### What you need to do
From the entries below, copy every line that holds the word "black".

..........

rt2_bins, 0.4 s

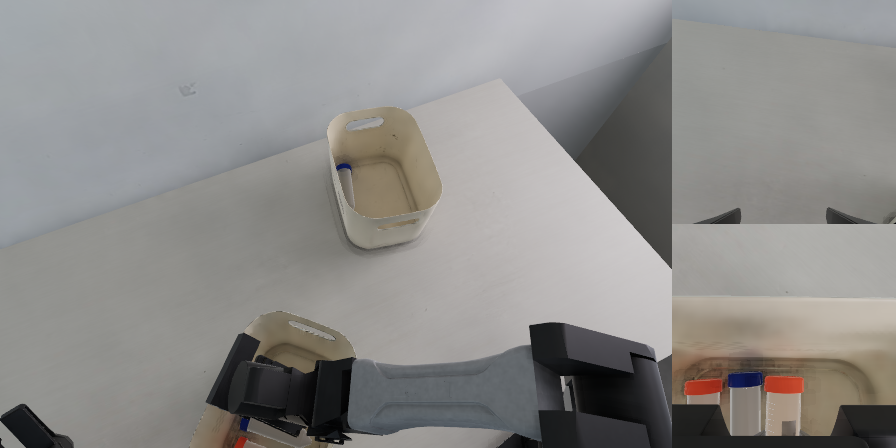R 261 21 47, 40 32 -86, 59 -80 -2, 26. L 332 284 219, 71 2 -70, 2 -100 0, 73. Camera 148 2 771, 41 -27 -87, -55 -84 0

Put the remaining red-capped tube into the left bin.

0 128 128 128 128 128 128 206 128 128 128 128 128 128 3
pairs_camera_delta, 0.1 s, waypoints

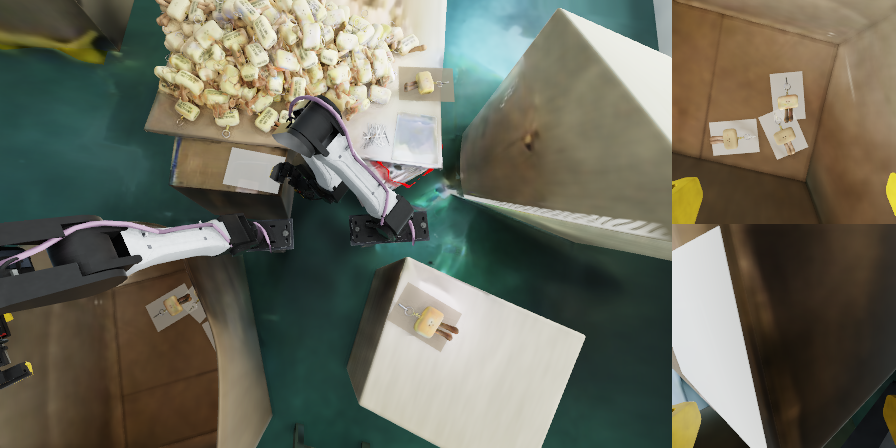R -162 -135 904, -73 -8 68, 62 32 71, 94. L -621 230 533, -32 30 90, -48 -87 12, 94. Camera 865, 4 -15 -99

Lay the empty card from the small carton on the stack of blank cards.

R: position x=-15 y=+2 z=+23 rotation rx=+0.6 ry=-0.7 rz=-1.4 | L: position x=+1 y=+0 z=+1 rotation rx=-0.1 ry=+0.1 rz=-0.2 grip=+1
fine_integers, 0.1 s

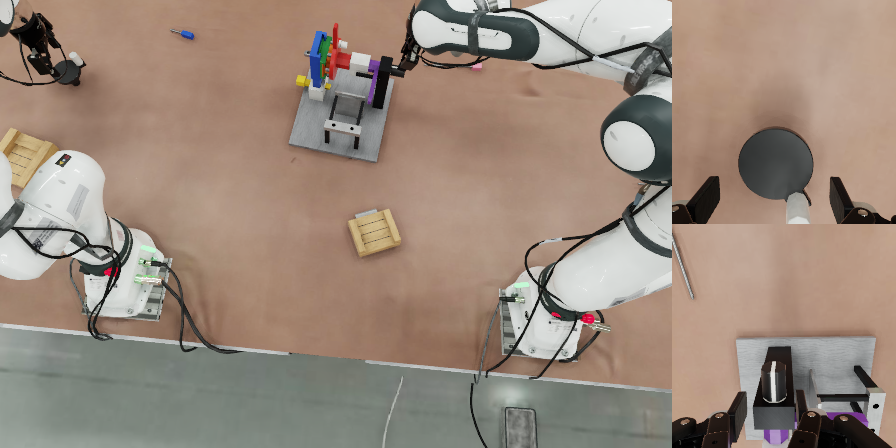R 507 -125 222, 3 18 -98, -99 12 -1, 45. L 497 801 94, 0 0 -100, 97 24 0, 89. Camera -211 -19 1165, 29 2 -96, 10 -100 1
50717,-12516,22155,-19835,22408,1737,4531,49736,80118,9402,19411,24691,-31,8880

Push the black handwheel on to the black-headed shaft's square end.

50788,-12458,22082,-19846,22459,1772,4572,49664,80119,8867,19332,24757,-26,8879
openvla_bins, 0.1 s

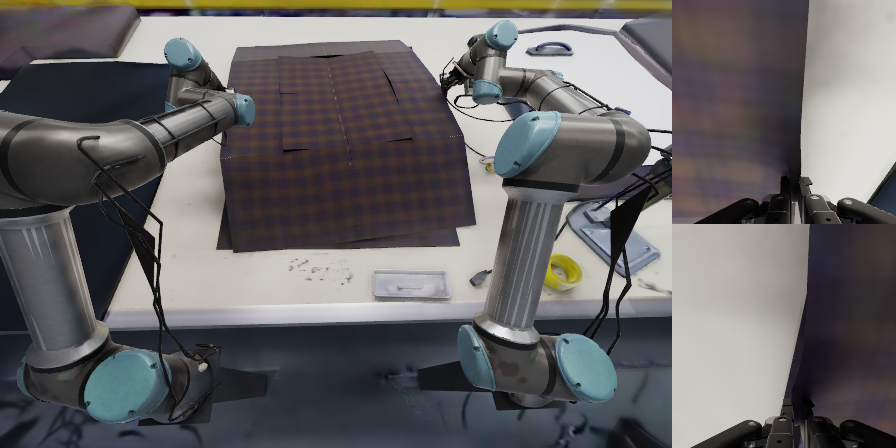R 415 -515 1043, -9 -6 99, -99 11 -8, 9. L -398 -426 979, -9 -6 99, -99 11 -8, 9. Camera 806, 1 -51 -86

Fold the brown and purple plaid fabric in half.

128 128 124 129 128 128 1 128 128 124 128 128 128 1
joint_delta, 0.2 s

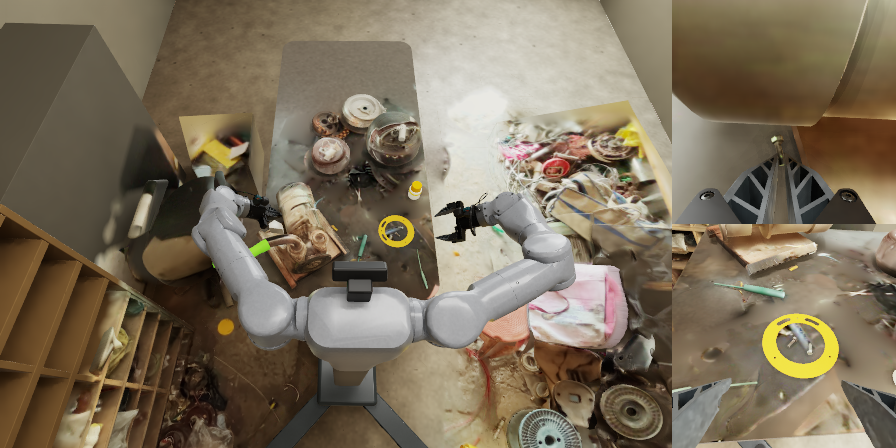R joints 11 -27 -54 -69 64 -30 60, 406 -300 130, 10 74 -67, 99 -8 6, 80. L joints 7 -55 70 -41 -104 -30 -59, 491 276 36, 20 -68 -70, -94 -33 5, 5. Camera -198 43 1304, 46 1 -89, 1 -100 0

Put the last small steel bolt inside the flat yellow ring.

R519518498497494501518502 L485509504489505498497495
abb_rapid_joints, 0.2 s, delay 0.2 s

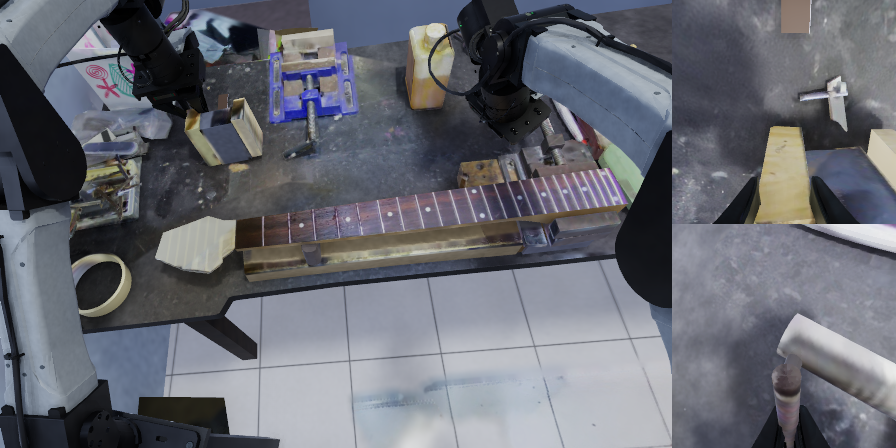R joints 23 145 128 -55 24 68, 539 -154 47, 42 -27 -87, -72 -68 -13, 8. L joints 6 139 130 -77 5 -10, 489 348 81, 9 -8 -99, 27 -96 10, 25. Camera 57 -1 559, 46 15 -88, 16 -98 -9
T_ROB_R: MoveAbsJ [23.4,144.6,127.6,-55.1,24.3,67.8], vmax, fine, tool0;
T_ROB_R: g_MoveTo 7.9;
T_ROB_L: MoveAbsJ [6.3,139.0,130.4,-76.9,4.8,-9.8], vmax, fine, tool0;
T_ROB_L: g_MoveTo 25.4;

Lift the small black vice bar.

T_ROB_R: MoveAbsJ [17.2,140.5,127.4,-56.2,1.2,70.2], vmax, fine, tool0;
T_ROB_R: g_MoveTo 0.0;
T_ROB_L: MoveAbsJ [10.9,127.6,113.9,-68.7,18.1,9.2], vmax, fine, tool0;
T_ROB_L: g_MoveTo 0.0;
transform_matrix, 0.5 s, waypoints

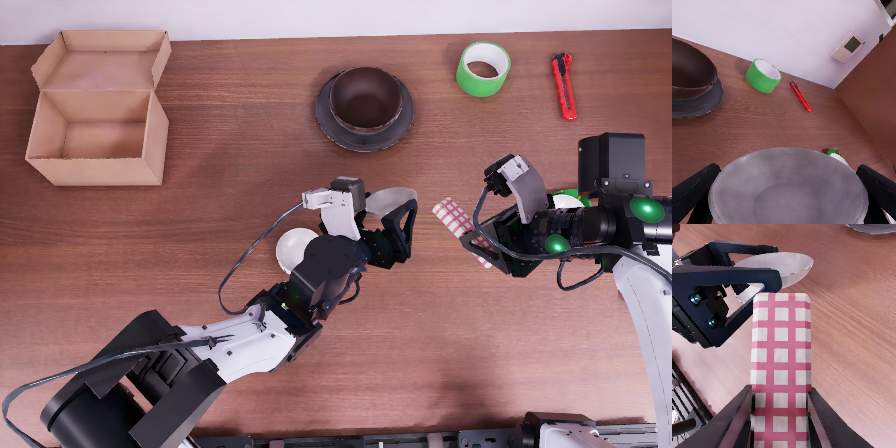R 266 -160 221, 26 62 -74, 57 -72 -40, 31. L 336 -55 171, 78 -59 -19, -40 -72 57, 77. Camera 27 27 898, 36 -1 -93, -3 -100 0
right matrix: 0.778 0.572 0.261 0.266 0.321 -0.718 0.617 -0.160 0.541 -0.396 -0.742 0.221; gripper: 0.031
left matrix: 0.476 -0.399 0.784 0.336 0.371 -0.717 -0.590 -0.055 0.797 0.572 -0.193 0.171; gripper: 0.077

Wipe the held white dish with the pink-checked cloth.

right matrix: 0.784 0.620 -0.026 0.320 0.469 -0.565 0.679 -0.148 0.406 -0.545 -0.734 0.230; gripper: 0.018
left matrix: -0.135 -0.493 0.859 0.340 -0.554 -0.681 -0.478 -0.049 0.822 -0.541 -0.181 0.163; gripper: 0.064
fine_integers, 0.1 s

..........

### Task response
Push the black handwheel on to the black-headed shaft's square end.
Lift the small black vice bar.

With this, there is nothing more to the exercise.